Guludo - a praia da reconciliação
Aos pés de quem pisoteia seus areais refinados, fica um gosto de um prolongado namoro para a eternidade. O suave sabor das ondas,
quase imperceptíveis, estendem seus tentáculos fraternamente para as infinitas
histórias de reconciliação. Ou não seria a reconciliação a melhor dádiva que os
Deuses nos podem proporcionar? O caranguejo do coqueiro, distraído e embebedado
pelo vinho do coco, até nos horários
mais quentes, empresta sua graça e alma Além, no infinito, o resto de uma nuvem
que cura divergências e casamenta as irreconciliáveis paixões de casais
inseguros. Esta é a praia do Guludo. Para os especialistas a melhor praia de
África. Para os leigos mais uma praia, porém muito peculiar e de verdadeira
reconciliação.
Vários
casais, hoje consolidados, afinaram os tons de seus casamentos em Guludo. A
praia tem esse dom. Outros, que nunca antes se conheceram, pavimentaram, em
suas areias, amizades transformadas em juras e laços matrimoniais. Quem nunca
casou e acha que não o fará, nunca, desconhece Guludo. Esta é a praia onde os indecisos colocaram
ponto final as suas hesitações.
Moçambique
sempre foi uma praia. Extensa e agreste. Serena e reconfigurada. Em dias
ensolarados uma praia cristalina e infinita. Nos dias de chuva e tempestades,
uma praia de cânhamo da maresia e ondas cinzentas como as inundações de
Janeiro, sempre, sempre anunciadas. Existem praias para todos os prazeres e gostos.
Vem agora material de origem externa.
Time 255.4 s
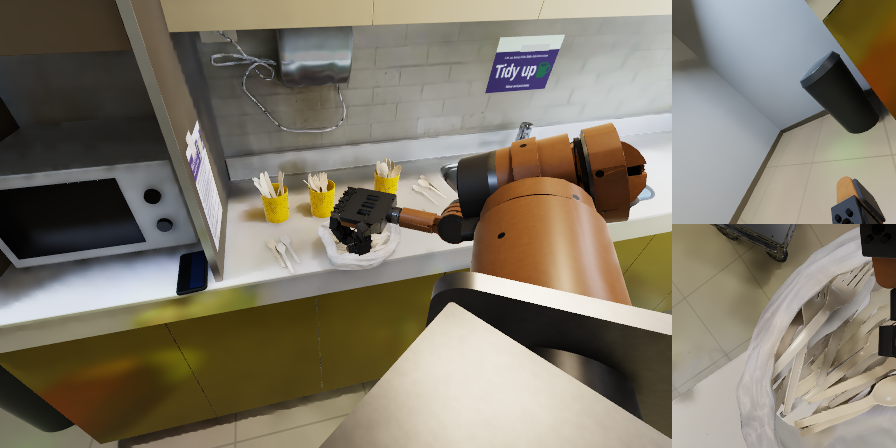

Algumas, poucas, são apenas pontos de encontro de águas salgadas e búzios
escurecidos. Outras, mais numerosas, são praias soberbas, dignas de competirem
com as melhores do planeta. Agora, descobrimos
as praias galácticas. Esses tesouros ainda não desvendados e que cujo turismo doméstico
não disfruta.
Os
critérios que determinam a beleza e raridade das praias serão sempre
subjectivos. Os indicadores nem sempre tão mensuráveis. Apesar destas vírgulas altas,
as revistas de especialidade turísticas, de todo o mundo, referenciam Guludo
como praia de qualidade suprema, deserta, na maior parte do ano, com águas
cristalinas e sem ondas. Nestas categorias as únicas praias que rivalizariam em
África seriam as praias de Rocktail Bay,
na África do Sul e Bosluisbail, na
Namíbia. A família Rockfeller, num passado nem por isso tão distante, comprou
uma praia, na Caraíbas, com semelhanças à praia de Guludo. Esta praia se
transformou na melhor do mundo. Nas classificações que se actualizam, com certa periodicidade, melhores que Guludo seria uma no Brasil e outra na Austrália.
Mergulhar
em cada uma destas praias continuará um sonho para poucos. Em qualquer uma
delas, o valor agregado permitiu sua completa valorização, com ganhos
consideráveis para as economias locais. Guludo bem no coração das Quirimbas,
ali em Macomia, de economia sofrida, como todos os locais de imensos recursos,
oferece acomodação rústica, com tendas de luxo, até com casa de banho a céu
aberto, e a possibilidade de se efectuarem múltiplos passeios pelos mangais. Tem de tudo. Tranquilidade, milhares de
espécies de peixes coloridos que renovam as cores da vida e dos sonhos.
Este local precisa de sair do anonimato. A raridade desta beleza merece
um outro espaço e tratamento. Precisaremos, nós próprios, de cuidar de
santuários que a natureza nos oferece de bandeja, mas que nos esquecemos deles
com a maior das naturalidades. Guludo, serena, aguarda por todos os
moçambicanos que procuram viver para se reconciliarem e reconciliar o mundo.